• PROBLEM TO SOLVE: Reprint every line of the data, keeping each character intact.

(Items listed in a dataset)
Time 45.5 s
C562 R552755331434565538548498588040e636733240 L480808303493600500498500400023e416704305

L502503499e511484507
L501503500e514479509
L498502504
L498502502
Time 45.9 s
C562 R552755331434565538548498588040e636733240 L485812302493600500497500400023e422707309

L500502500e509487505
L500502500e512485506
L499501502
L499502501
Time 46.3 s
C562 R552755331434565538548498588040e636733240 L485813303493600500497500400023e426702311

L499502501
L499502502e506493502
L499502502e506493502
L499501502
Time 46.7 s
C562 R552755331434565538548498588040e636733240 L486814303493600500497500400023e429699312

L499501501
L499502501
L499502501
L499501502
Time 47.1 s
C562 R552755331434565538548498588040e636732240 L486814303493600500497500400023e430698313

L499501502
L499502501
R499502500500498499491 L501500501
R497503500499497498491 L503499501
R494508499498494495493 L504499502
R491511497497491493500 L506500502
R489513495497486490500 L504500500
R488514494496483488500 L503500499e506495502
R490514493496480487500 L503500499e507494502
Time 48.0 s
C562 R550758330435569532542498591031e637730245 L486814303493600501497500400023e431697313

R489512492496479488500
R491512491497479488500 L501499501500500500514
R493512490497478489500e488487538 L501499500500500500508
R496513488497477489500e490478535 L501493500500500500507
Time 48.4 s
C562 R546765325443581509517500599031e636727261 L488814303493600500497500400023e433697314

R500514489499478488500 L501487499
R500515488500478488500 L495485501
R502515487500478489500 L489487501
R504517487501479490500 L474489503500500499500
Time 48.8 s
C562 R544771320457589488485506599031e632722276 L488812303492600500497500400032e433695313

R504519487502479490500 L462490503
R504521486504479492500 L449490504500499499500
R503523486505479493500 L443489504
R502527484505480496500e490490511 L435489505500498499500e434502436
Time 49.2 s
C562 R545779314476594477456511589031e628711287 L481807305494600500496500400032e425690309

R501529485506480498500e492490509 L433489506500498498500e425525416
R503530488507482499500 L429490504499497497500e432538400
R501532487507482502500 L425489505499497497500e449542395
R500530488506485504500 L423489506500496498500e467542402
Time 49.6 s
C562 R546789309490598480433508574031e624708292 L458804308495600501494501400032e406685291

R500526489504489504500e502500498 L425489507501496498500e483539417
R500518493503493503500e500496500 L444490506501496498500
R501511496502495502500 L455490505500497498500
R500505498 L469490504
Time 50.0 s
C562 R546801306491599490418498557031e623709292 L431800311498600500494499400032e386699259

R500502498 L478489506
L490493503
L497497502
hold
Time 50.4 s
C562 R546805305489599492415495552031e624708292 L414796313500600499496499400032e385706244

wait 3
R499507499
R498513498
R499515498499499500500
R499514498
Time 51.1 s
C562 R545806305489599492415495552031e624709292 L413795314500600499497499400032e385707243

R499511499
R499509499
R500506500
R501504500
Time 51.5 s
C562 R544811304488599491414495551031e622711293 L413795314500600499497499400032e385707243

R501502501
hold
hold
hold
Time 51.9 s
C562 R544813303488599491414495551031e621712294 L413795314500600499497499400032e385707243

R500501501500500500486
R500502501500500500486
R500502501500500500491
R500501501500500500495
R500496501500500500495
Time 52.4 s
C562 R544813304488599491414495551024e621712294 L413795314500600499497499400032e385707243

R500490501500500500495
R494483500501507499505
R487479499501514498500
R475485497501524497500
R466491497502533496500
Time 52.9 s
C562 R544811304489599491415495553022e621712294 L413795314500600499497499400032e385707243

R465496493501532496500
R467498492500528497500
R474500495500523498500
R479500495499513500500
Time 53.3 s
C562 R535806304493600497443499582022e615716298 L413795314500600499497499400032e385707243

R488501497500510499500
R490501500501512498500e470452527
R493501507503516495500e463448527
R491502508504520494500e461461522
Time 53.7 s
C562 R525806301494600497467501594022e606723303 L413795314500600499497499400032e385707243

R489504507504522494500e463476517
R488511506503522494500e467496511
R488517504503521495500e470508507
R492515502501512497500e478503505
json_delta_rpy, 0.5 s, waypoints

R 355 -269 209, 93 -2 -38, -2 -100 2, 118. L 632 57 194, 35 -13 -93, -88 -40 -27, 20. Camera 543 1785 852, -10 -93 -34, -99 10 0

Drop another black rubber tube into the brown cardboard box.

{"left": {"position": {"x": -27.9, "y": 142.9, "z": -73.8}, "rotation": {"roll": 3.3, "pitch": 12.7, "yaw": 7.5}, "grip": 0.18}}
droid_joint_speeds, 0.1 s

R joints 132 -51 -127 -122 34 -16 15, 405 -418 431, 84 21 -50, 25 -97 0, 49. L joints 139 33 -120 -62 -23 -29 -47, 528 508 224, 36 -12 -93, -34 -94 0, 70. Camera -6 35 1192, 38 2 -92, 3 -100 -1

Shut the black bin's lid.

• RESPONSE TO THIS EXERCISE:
Time 45.5 s
C562 R552755331434565538548498588040e636733240 L480808303493600500498500400023e416704305

L502503499e511484507
L501503500e514479509
L498502504
L498502502
Time 45.9 s
C562 R552755331434565538548498588040e636733240 L485812302493600500497500400023e422707309

L500502500e509487505
L500502500e512485506
L499501502
L499502501
Time 46.3 s
C562 R552755331434565538548498588040e636733240 L485813303493600500497500400023e426702311

L499502501
L499502502e506493502
L499502502e506493502
L499501502
Time 46.7 s
C562 R552755331434565538548498588040e636733240 L486814303493600500497500400023e429699312

L499501501
L499502501
L499502501
L499501502
Time 47.1 s
C562 R552755331434565538548498588040e636732240 L486814303493600500497500400023e430698313

L499501502
L499502501
R499502500500498499491 L501500501
R497503500499497498491 L503499501
R494508499498494495493 L504499502
R491511497497491493500 L506500502
R489513495497486490500 L504500500
R488514494496483488500 L503500499e506495502
R490514493496480487500 L503500499e507494502
Time 48.0 s
C562 R550758330435569532542498591031e637730245 L486814303493600501497500400023e431697313

R489512492496479488500
R491512491497479488500 L501499501500500500514
R493512490497478489500e488487538 L501499500500500500508
R496513488497477489500e490478535 L501493500500500500507
Time 48.4 s
C562 R546765325443581509517500599031e636727261 L488814303493600500497500400023e433697314

R500514489499478488500 L501487499
R500515488500478488500 L495485501
R502515487500478489500 L489487501
R504517487501479490500 L474489503500500499500
Time 48.8 s
C562 R544771320457589488485506599031e632722276 L488812303492600500497500400032e433695313

R504519487502479490500 L462490503
R504521486504479492500 L449490504500499499500
R503523486505479493500 L443489504
R502527484505480496500e490490511 L435489505500498499500e434502436
Time 49.2 s
C562 R545779314476594477456511589031e628711287 L481807305494600500496500400032e425690309

R501529485506480498500e492490509 L433489506500498498500e425525416
R503530488507482499500 L429490504499497497500e432538400
R501532487507482502500 L425489505499497497500e449542395
R500530488506485504500 L423489506500496498500e467542402
Time 49.6 s
C562 R546789309490598480433508574031e624708292 L458804308495600501494501400032e406685291

R500526489504489504500e502500498 L425489507501496498500e483539417
R500518493503493503500e500496500 L444490506501496498500
R501511496502495502500 L455490505500497498500
R500505498 L469490504
Time 50.0 s
C562 R546801306491599490418498557031e623709292 L431800311498600500494499400032e386699259

R500502498 L478489506
L490493503
L497497502
hold
Time 50.4 s
C562 R546805305489599492415495552031e624708292 L414796313500600499496499400032e385706244

wait 3
R499507499
R498513498
R499515498499499500500
R499514498
Time 51.1 s
C562 R545806305489599492415495552031e624709292 L413795314500600499497499400032e385707243

R499511499
R499509499
R500506500
R501504500
Time 51.5 s
C562 R544811304488599491414495551031e622711293 L413795314500600499497499400032e385707243

R501502501
hold
hold
hold
Time 51.9 s
C562 R544813303488599491414495551031e621712294 L413795314500600499497499400032e385707243

R500501501500500500486
R500502501500500500486
R500502501500500500491
R500501501500500500495
R500496501500500500495
Time 52.4 s
C562 R544813304488599491414495551024e621712294 L413795314500600499497499400032e385707243

R500490501500500500495
R494483500501507499505
R487479499501514498500
R475485497501524497500
R466491497502533496500
Time 52.9 s
C562 R544811304489599491415495553022e621712294 L413795314500600499497499400032e385707243

R465496493501532496500
R467498492500528497500
R474500495500523498500
R479500495499513500500
Time 53.3 s
C562 R535806304493600497443499582022e615716298 L413795314500600499497499400032e385707243

R488501497500510499500
R490501500501512498500e470452527
R493501507503516495500e463448527
R491502508504520494500e461461522
Time 53.7 s
C562 R525806301494600497467501594022e606723303 L413795314500600499497499400032e385707243

R489504507504522494500e463476517
R488511506503522494500e467496511
R488517504503521495500e470508507
R492515502501512497500e478503505
json_delta_rpy, 0.5 s, waypoints

R 355 -269 209, 93 -2 -38, -2 -100 2, 118. L 632 57 194, 35 -13 -93, -88 -40 -27, 20. Camera 543 1785 852, -10 -93 -34, -99 10 0

Drop another black rubber tube into the brown cardboard box.

{"left": {"position": {"x": -27.9, "y": 142.9, "z": -73.8}, "rotation": {"roll": 3.3, "pitch": 12.7, "yaw": 7.5}, "grip": 0.18}}
droid_joint_speeds, 0.1 s

R joints 132 -51 -127 -122 34 -16 15, 405 -418 431, 84 21 -50, 25 -97 0, 49. L joints 139 33 -120 -62 -23 -29 -47, 528 508 224, 36 -12 -93, -34 -94 0, 70. Camera -6 35 1192, 38 2 -92, 3 -100 -1

Shut the black bin's lid.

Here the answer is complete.